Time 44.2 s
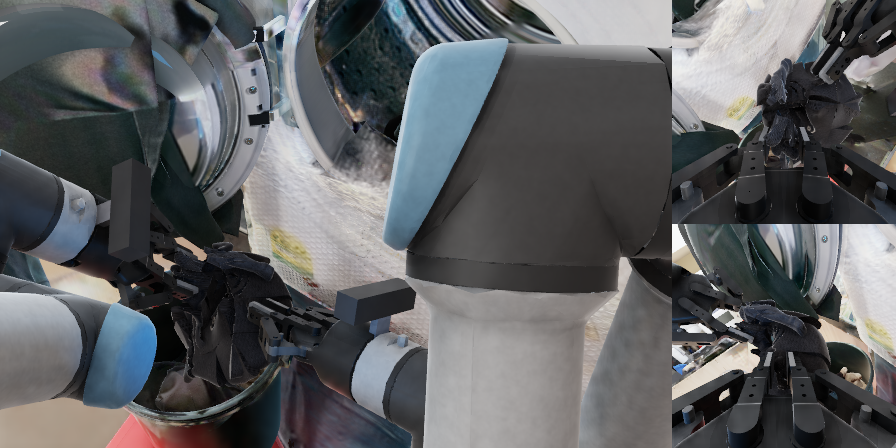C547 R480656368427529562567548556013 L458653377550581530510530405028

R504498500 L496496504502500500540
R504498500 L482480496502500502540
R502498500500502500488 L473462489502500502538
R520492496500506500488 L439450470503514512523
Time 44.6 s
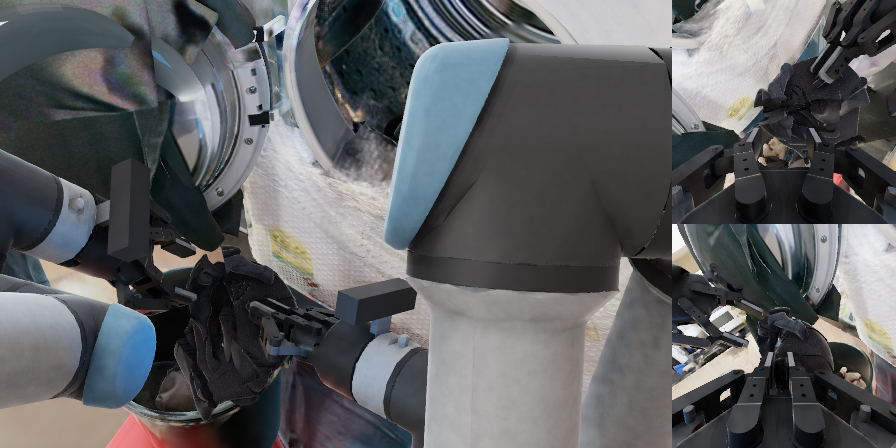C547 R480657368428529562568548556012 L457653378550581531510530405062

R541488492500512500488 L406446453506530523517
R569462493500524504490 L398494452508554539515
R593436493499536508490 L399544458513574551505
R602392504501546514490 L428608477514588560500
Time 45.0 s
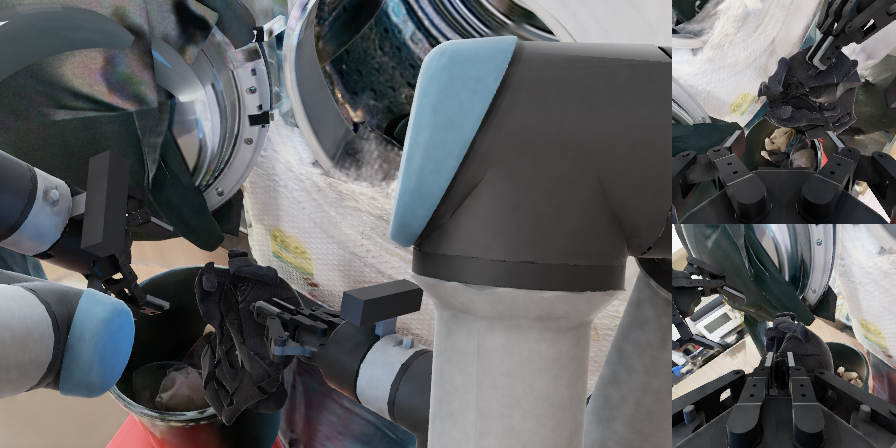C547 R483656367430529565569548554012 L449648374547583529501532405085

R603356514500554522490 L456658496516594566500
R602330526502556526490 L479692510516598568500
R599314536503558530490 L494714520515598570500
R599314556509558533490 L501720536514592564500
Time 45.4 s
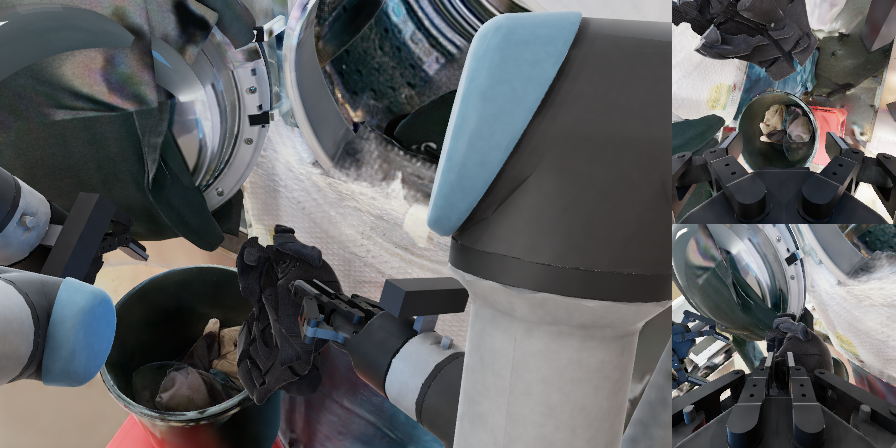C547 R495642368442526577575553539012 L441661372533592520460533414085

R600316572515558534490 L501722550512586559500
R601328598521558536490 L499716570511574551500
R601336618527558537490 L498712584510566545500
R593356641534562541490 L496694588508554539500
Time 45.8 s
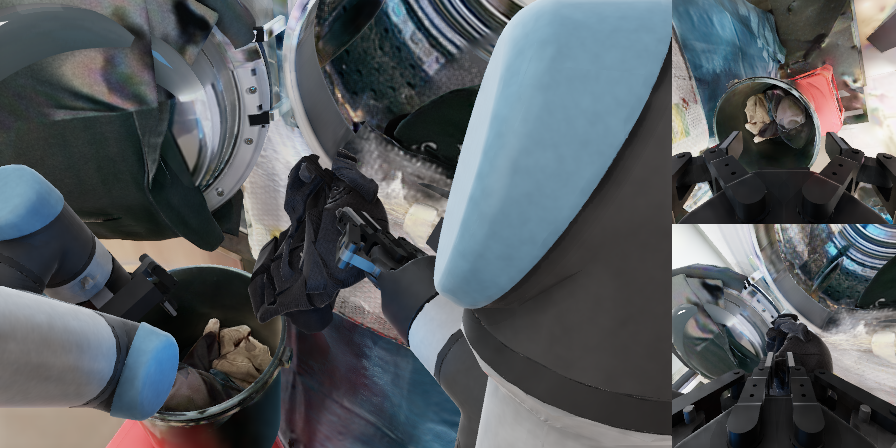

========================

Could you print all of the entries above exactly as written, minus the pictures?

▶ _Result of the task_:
Time 44.2 s
C547 R480656368427529562567548556013 L458653377550581530510530405028

R504498500 L496496504502500500540
R504498500 L482480496502500502540
R502498500500502500488 L473462489502500502538
R520492496500506500488 L439450470503514512523
Time 44.6 s
C547 R480657368428529562568548556012 L457653378550581531510530405062

R541488492500512500488 L406446453506530523517
R569462493500524504490 L398494452508554539515
R593436493499536508490 L399544458513574551505
R602392504501546514490 L428608477514588560500
Time 45.0 s
C547 R483656367430529565569548554012 L449648374547583529501532405085

R603356514500554522490 L456658496516594566500
R602330526502556526490 L479692510516598568500
R599314536503558530490 L494714520515598570500
R599314556509558533490 L501720536514592564500
Time 45.4 s
C547 R495642368442526577575553539012 L441661372533592520460533414085

R600316572515558534490 L501722550512586559500
R601328598521558536490 L499716570511574551500
R601336618527558537490 L498712584510566545500
R593356641534562541490 L496694588508554539500
Time 45.8 s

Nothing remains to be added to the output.